The next piece of the puzzle is the selection of a voting rule to combine rankings and produce a final decision. The main result in the paper concerns the Borda count voting rule. Borda count is a positional scoring rule. Positional scoring rules give a score vector that assigns points to each position in a ranking. E.g. 5 points for being ranked first, 3 points for being ranked second, and so on. The score of an alternative is the sum of its ranking points across all of the voters. The alternative with the biggest score wins (break ties via random selection).

The Borda count uses a very straightforward score vector: if there are m alternatives in the ranking, the score vector is defined as (m-1, m-2, ..., 0).

The heart of the paper is §4, where drawing on the properties of the Mallows model, it’s relationship to the predicted accuracy, and the Borda count rule, the authors show the Borda count is surprisingly robust to noise.

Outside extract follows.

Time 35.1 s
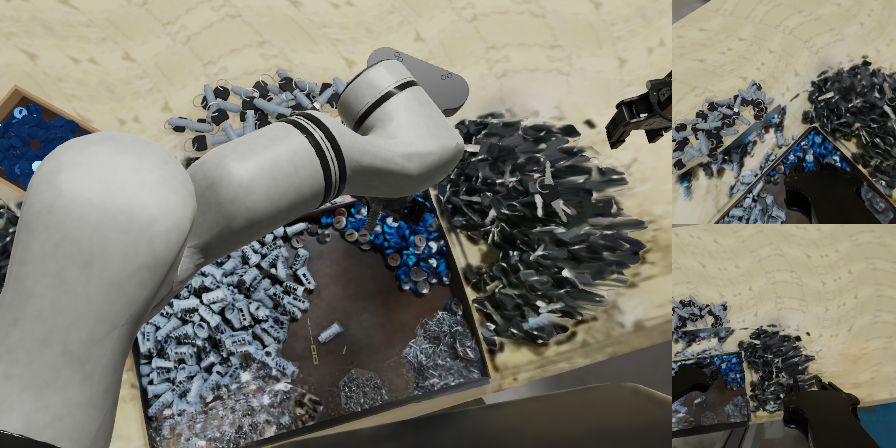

I’m going to happily skip over the proofs here and leave you to follow up on those if you’re interested!

… it is intuitive that the separation in Borda scores has to depend on \mathcal{K}, but it is encouraging (and, to us, surprising) that his dependence is almost linear… the theorem implies that our noisy Borda ranking is highly unlikely to make mistakes on pairs of alternatives whose average score difference is linear in m.

Other rules

So far so good, but what about other voting rules? Are they also robust to noise or is there something special about the Borda count? The main alternative to positional scoring rules are pairwise-majority consistent (PMC) rules, of which there are many examples (e.g., the ranked pairs method). The key result in §5 of the paper is that all rules in this class are not robust to noise.

It is instructive to contrast our positive result, Theorem 1, with this negative result. On a very high level, the former result asserts that “if Borda count says that the gaps between alternatives are significant, then the alternatives will not flip under Borda count,” whereas the latter says “even if a PMC rule says that the gaps between alternatives are very significant, some alternatives are likely to flip under that rule.”

Borda count FTW

So there you have it: if you need to robustly combine noisy rankings of alternatives to make a decision, use the Borda count!

Our theoretical and empirical results identify Borda count as an especially attractive voting rule for virtual democracy, from a statistical viewpoint.

Another important feature of the Borda count rule is that the decisions it takes can be easily explained. An explanation consists of two elements: first the average position in the predicted preferences of each of the stakeholder groups, and second the features that were most important in achieving that ranking position (possible since alternatives are presented as vectors of features).